‘How many times have people used the pen and paint brush because they couldn’t pull the trigger.’ Virginia Woolf.
In the autumn of 2026, my family met for a tenth family reunion. This time in Healesville. Family reunions can be a tense time depending on the family, when past and present come together in an unholy alliance between those who want to remember and those who prefer to forget. As if you could.
My family is no exception and given there are eight of us left and four of the eight came with partners, we were a hefty load of souls vying for attention. Each in our own way. The most silent among us, paradoxically the loudest. Seated on the sidelines seemingly observing the antics of those among us who speak out and occasionally brawl.
For such is the word we chose in our postmortem email discussion on the fracas that erupted when one in our midst decried a former prime minister for collecting millions of dollars on his watch. Seemingly confusing the Australian Prime Minister of yesteryear with the American president.
There’s no actual evidence for his assertion beyond some outlet like Sky News reporting as much, but after he spoke the furies ran wild in a post Covid stoush.

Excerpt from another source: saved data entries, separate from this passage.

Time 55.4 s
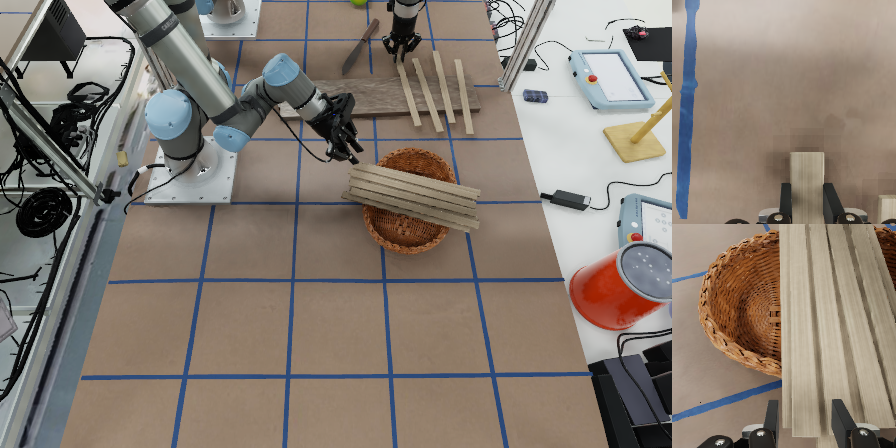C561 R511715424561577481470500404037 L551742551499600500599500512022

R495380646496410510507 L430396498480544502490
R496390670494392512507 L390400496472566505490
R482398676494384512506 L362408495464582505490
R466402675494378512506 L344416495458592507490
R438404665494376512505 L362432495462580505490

We’ve seen it before, families ripped apart when some members refused the vaccine in the belief it might harm them, rather than save their lives, and some began to resent government intervention more than ever before, especially in our state of Victoria where ‘Dictator Dan’ became the prime minister’s title because he ordered a lockdown longer than elsewhere. To save lives.
And while it’s clear, to some at least, our state suffered the lowest death rate through Covid during this time, statistics like this do not alter the emotions of those who felt their rights were assaulted when the government issued edicts against those who refused to wear masks, those who refused to honour the evening curfew or travel further than five kilometres from their homes.

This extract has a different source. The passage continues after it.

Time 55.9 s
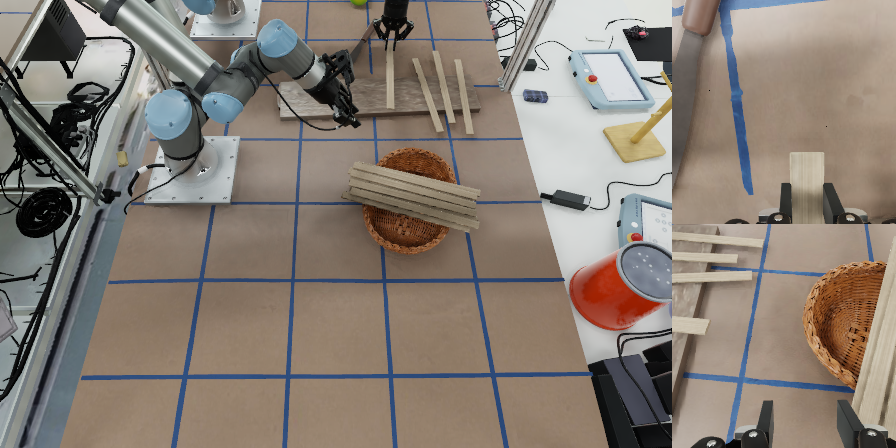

It was indeed a tough time for all communities and likewise for my family members, some of whom found the restrictions onerous but necessary, others who felt they impacted on their rights as sovereign citizens.

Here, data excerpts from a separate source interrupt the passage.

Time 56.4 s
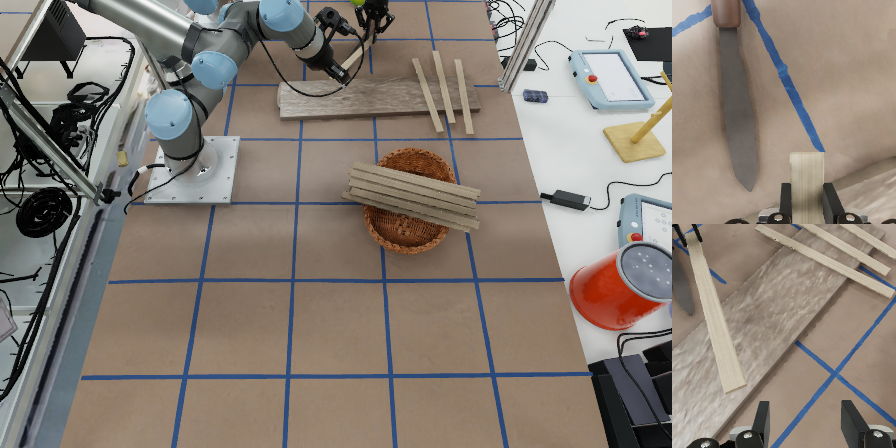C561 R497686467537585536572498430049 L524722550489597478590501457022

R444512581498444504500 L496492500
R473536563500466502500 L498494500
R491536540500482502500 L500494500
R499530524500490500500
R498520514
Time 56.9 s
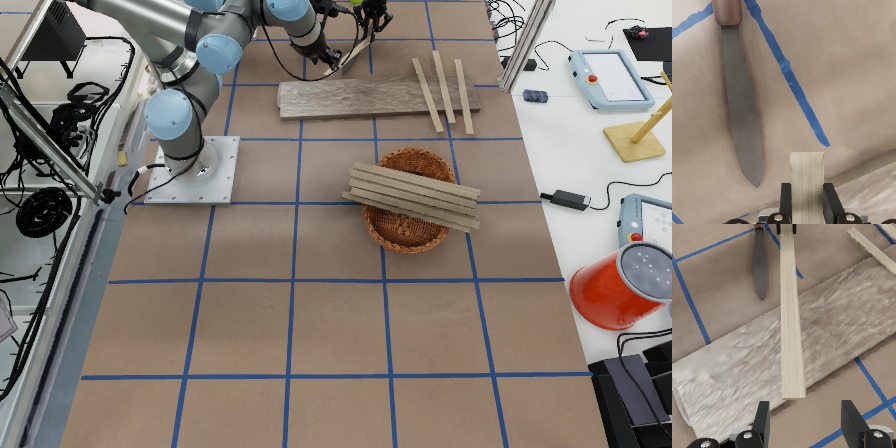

This polarisation hit our group and although the evening panned out well enough after my husband and one brother left the pack early – he’d had enough – the morning, like so many mornings after some type of abusive behaviour had hit was one of superficial agreeableness.
We never addressed the elephant in the room. And when I raised that possibility the evening before during the stoush in a bid to get away from the endless cycle of political discourse that tends to get you nowhere, I was challenged to name it.
I could not in that moment there then and wouldn’t have had much chance even if I tried. In a large group we tend to talk over one another, and people are lucky to finish their sentences.
So, I write about it here.
It’s a worn-out cliché this elephant, this sense that something huge sits in our midst but we refuse to address it, conspiracies of silence. As Eviatar Zerubaval writes about in his book on the subject, open secrets we embrace to spare ourselves embarrassment among other things. We do it out of a level of expedience. For instance in restaurants, we pay no attention to the staff beyond asking them to meet our wishes for food and drink and whatever other attention our table guests might need. Beyond this wait staff are intended to be largely invisible.
The way the world is travelling at present through AI and technology it won’t be long before robots attend to us in restaurants, but for now we use people like invisible servants to serve us our food and we pay for the privilege.
In families, especially families with a history of transgenerational sexual abuse towards children and I’d include women generally, the pain is almost too much to mention. Even though in my family of eight remaining siblings we have acknowledged this truth and my elder sister the one seemingly most directly impacted, as she was the chosen one, beyond our mother for our father’s unwanted sexual advances, my sister as a child, my mother throughout much of her married life.
There are those who might argue fair enough. She married him, but we have advanced far enough now as a society to recognise that rape, even in marriage, is not okay. My mother endured many pregnancies because of my father’s sexual appetite and her Catholicism, which dictated no contraception could pass between them.
All these things are acknowledged in my family so you might say the elephant has been well and truly explored. But not so. Not in the large group. Made more difficult by the fact my eldest brother experienced a different version of our parents, especially of our father compared to the rest of us. And he, as the eldest and a person who values his intellect and opinion, can find it hard to acknowledge the degree to which others among us have suffered in ways unfathomable to him.

Soon we will all be dead and our children and their children will carry the legacy of our lives, ghosts in the nursery as Selma Freiburg writes. Crowded rooms in anyone’s life.